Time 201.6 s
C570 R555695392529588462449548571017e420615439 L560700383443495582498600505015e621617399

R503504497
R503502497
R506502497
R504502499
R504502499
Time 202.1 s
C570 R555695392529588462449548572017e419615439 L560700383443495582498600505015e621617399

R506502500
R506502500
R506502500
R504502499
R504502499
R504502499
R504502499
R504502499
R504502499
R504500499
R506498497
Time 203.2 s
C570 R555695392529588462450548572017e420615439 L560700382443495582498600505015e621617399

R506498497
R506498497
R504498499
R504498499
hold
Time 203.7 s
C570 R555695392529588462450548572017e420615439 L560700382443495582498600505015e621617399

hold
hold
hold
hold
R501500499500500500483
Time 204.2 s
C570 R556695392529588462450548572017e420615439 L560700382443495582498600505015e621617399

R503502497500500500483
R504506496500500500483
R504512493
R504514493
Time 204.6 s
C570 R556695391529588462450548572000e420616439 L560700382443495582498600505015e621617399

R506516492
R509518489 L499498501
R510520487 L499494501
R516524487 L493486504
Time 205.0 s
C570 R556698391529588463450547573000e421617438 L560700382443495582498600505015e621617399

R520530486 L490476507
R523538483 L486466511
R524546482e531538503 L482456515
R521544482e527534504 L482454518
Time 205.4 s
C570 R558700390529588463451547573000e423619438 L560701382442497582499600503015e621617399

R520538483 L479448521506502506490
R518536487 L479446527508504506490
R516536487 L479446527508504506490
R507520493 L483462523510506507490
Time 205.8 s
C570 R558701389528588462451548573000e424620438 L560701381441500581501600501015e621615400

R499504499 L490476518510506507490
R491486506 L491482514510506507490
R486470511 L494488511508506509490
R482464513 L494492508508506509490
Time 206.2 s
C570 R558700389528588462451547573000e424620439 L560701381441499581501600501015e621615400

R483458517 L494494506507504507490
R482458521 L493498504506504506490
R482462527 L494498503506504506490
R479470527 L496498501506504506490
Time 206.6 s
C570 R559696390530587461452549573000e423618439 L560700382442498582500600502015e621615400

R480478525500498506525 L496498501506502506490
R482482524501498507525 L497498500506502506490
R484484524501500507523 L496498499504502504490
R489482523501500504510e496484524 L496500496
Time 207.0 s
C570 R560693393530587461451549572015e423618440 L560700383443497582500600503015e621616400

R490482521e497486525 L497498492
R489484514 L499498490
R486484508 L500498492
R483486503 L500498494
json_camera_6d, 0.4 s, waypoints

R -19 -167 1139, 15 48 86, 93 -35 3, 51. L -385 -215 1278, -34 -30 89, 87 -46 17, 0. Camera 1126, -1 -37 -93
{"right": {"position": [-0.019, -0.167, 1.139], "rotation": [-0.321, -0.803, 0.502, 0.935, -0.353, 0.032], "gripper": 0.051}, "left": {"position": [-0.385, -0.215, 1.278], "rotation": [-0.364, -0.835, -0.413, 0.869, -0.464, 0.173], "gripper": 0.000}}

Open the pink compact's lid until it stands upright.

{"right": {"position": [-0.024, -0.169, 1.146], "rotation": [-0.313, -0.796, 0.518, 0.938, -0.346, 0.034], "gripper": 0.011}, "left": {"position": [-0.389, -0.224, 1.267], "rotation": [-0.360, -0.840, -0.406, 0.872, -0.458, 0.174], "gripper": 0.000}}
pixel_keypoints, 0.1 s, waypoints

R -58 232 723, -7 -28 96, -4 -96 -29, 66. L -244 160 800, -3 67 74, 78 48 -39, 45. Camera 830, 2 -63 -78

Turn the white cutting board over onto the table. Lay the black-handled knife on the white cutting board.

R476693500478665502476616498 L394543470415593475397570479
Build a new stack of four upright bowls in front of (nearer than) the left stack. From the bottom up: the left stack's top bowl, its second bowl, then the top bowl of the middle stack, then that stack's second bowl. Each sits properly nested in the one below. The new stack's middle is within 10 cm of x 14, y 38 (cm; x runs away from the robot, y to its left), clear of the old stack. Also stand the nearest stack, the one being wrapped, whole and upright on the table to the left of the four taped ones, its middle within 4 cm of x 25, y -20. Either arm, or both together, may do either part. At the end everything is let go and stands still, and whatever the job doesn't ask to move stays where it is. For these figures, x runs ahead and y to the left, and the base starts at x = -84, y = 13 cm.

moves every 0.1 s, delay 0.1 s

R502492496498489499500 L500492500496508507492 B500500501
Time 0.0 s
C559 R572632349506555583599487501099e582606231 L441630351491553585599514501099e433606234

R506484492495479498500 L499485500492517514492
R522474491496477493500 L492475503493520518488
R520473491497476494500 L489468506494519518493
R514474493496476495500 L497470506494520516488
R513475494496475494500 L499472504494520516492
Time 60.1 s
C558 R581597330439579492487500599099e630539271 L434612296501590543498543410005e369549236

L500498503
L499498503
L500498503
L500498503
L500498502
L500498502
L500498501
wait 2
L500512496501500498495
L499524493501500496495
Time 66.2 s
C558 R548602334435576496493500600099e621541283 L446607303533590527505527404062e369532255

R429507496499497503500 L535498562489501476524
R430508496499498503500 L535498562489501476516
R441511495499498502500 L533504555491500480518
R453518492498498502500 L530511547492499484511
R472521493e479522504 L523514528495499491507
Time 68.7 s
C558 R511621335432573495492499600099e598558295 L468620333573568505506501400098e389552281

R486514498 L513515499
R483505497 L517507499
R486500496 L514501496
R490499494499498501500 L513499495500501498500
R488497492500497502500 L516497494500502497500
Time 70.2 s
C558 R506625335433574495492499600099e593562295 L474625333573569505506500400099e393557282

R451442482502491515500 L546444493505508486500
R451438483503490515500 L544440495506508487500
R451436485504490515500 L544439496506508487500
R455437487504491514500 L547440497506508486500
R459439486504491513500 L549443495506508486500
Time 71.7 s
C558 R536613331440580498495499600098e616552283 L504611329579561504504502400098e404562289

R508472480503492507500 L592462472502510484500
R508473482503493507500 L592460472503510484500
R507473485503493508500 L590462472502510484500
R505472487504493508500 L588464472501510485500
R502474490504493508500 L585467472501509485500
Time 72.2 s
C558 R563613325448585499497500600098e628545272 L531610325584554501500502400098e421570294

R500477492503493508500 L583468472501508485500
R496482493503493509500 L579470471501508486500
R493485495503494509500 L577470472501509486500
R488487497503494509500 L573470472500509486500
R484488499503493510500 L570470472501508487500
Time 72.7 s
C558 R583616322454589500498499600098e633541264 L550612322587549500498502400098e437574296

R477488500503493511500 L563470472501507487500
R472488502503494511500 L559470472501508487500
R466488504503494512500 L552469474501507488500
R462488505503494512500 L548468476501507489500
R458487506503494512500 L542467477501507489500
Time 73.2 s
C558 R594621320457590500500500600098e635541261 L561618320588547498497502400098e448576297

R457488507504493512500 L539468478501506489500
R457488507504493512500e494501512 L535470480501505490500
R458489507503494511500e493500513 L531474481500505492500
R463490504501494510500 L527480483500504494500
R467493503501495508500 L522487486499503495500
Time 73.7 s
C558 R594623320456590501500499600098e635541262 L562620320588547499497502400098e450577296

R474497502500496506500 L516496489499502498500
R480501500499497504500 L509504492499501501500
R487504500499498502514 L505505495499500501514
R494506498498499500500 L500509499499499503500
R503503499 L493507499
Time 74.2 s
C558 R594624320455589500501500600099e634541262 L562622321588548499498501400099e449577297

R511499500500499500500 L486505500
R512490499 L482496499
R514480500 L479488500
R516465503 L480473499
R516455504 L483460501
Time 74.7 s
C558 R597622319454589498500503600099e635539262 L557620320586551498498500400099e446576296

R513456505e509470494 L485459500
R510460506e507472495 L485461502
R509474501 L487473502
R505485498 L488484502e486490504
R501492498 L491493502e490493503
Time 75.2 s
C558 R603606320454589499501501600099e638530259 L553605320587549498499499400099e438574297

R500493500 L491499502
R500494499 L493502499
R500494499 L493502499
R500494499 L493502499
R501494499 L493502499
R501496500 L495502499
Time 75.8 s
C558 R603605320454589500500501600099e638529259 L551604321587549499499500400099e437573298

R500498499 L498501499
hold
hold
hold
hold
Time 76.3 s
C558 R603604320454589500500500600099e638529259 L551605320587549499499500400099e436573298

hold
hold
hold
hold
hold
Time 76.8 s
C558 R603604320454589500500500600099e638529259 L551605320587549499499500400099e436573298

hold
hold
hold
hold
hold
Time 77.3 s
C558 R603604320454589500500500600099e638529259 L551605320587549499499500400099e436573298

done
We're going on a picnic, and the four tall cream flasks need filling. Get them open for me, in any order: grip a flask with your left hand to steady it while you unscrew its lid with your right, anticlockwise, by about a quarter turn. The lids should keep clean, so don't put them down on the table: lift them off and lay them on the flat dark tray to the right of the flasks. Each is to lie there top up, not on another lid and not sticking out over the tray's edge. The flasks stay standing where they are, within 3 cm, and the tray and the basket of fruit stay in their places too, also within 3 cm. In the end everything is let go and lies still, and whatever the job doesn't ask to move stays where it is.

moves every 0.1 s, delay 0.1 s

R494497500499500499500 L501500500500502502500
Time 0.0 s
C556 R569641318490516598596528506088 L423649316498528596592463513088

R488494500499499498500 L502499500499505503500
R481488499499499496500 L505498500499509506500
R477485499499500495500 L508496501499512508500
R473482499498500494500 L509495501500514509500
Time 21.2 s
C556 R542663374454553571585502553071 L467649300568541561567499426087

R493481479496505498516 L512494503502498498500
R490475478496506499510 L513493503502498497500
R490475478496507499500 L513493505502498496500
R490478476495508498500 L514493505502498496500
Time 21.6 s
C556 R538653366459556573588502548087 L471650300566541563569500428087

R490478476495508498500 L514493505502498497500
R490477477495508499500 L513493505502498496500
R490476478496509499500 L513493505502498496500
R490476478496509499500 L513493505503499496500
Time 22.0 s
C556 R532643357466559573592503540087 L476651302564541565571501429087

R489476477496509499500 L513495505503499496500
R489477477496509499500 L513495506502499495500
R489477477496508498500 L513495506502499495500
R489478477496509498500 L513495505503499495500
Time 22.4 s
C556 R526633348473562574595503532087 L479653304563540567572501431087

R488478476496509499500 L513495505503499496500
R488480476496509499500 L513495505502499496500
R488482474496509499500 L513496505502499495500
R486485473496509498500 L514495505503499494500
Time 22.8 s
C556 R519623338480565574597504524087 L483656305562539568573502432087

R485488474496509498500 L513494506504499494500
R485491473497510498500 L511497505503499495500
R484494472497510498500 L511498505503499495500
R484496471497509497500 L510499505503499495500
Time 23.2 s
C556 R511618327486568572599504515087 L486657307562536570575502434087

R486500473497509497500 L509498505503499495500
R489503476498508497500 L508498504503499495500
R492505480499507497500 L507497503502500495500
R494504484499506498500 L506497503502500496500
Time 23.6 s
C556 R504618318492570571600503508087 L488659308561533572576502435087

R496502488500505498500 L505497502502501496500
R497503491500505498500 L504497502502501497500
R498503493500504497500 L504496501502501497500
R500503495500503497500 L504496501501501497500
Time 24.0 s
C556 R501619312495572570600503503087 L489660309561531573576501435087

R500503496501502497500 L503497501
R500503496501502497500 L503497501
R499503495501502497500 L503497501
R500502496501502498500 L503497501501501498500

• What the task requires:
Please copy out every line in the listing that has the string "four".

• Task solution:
Build a new stack of four upright bowls in front of (nearer than) the left stack. From the bottom up: the left stack's top bowl, its second bowl, then the top bowl of the middle stack, then that stack's second bowl. Each sits properly nested in the one below. The new stack's middle is within 10 cm of x 14, y 38 (cm; x runs away from the robot, y to its left), clear of the old stack. Also stand the nearest stack, the one being wrapped, whole and upright on the table to the left of the four taped ones, its middle within 4 cm of x 25, y -20. Either arm, or both together, may do either part. At the end everything is let go and stands still, and whatever the job doesn't ask to move stays where it is. For these figures, x runs ahead and y to the left, and the base starts at x = -84, y = 13 cm.
We're going on a picnic, and the four tall cream flasks need filling. Get them open for me, in any order: grip a flask with your left hand to steady it while you unscrew its lid with your right, anticlockwise, by about a quarter turn. The lids should keep clean, so don't put them down on the table: lift them off and lay them on the flat dark tray to the right of the flasks. Each is to lie there top up, not on another lid and not sticking out over the tray's edge. The flasks stay standing where they are, within 3 cm, and the tray and the basket of fruit stay in their places too, also within 3 cm. In the end everything is let go and lies still, and whatever the job doesn't ask to move stays where it is.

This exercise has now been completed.